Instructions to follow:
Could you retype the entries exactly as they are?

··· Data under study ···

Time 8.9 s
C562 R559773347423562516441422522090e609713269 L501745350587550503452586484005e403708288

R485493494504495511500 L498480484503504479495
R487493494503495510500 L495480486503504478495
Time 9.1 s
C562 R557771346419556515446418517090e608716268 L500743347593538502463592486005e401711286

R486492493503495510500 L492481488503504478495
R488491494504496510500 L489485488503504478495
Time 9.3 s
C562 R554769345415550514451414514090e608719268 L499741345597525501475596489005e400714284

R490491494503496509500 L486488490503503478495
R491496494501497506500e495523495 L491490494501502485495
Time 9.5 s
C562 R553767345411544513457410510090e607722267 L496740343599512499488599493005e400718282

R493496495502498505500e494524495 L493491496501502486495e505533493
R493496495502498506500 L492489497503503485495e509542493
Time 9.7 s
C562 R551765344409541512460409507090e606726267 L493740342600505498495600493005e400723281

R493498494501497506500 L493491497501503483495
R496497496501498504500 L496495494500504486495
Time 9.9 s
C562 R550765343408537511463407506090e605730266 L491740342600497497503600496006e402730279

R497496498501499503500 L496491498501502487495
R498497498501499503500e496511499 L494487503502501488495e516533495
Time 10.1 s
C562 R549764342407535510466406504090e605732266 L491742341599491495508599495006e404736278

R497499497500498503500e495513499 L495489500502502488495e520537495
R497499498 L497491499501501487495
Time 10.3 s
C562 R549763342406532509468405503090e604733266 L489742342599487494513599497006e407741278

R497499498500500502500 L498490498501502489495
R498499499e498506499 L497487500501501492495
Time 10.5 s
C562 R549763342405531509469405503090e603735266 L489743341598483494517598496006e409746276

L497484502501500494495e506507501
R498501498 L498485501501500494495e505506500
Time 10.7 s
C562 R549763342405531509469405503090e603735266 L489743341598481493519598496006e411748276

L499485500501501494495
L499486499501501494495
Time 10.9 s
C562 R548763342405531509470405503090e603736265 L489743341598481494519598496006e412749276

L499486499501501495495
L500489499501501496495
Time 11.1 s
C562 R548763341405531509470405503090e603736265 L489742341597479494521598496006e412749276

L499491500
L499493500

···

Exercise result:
Time 8.9 s
C562 R559773347423562516441422522090e609713269 L501745350587550503452586484005e403708288

R485493494504495511500 L498480484503504479495
R487493494503495510500 L495480486503504478495
Time 9.1 s
C562 R557771346419556515446418517090e608716268 L500743347593538502463592486005e401711286

R486492493503495510500 L492481488503504478495
R488491494504496510500 L489485488503504478495
Time 9.3 s
C562 R554769345415550514451414514090e608719268 L499741345597525501475596489005e400714284

R490491494503496509500 L486488490503503478495
R491496494501497506500e495523495 L491490494501502485495
Time 9.5 s
C562 R553767345411544513457410510090e607722267 L496740343599512499488599493005e400718282

R493496495502498505500e494524495 L493491496501502486495e505533493
R493496495502498506500 L492489497503503485495e509542493
Time 9.7 s
C562 R551765344409541512460409507090e606726267 L493740342600505498495600493005e400723281

R493498494501497506500 L493491497501503483495
R496497496501498504500 L496495494500504486495
Time 9.9 s
C562 R550765343408537511463407506090e605730266 L491740342600497497503600496006e402730279

R497496498501499503500 L496491498501502487495
R498497498501499503500e496511499 L494487503502501488495e516533495
Time 10.1 s
C562 R549764342407535510466406504090e605732266 L491742341599491495508599495006e404736278

R497499497500498503500e495513499 L495489500502502488495e520537495
R497499498 L497491499501501487495
Time 10.3 s
C562 R549763342406532509468405503090e604733266 L489742342599487494513599497006e407741278

R497499498500500502500 L498490498501502489495
R498499499e498506499 L497487500501501492495
Time 10.5 s
C562 R549763342405531509469405503090e603735266 L489743341598483494517598496006e409746276

L497484502501500494495e506507501
R498501498 L498485501501500494495e505506500
Time 10.7 s
C562 R549763342405531509469405503090e603735266 L489743341598481493519598496006e411748276

L499485500501501494495
L499486499501501494495
Time 10.9 s
C562 R548763342405531509470405503090e603736265 L489743341598481494519598496006e412749276

L499486499501501495495
L500489499501501496495
Time 11.1 s
C562 R548763341405531509470405503090e603736265 L489742341597479494521598496006e412749276

L499491500
L499493500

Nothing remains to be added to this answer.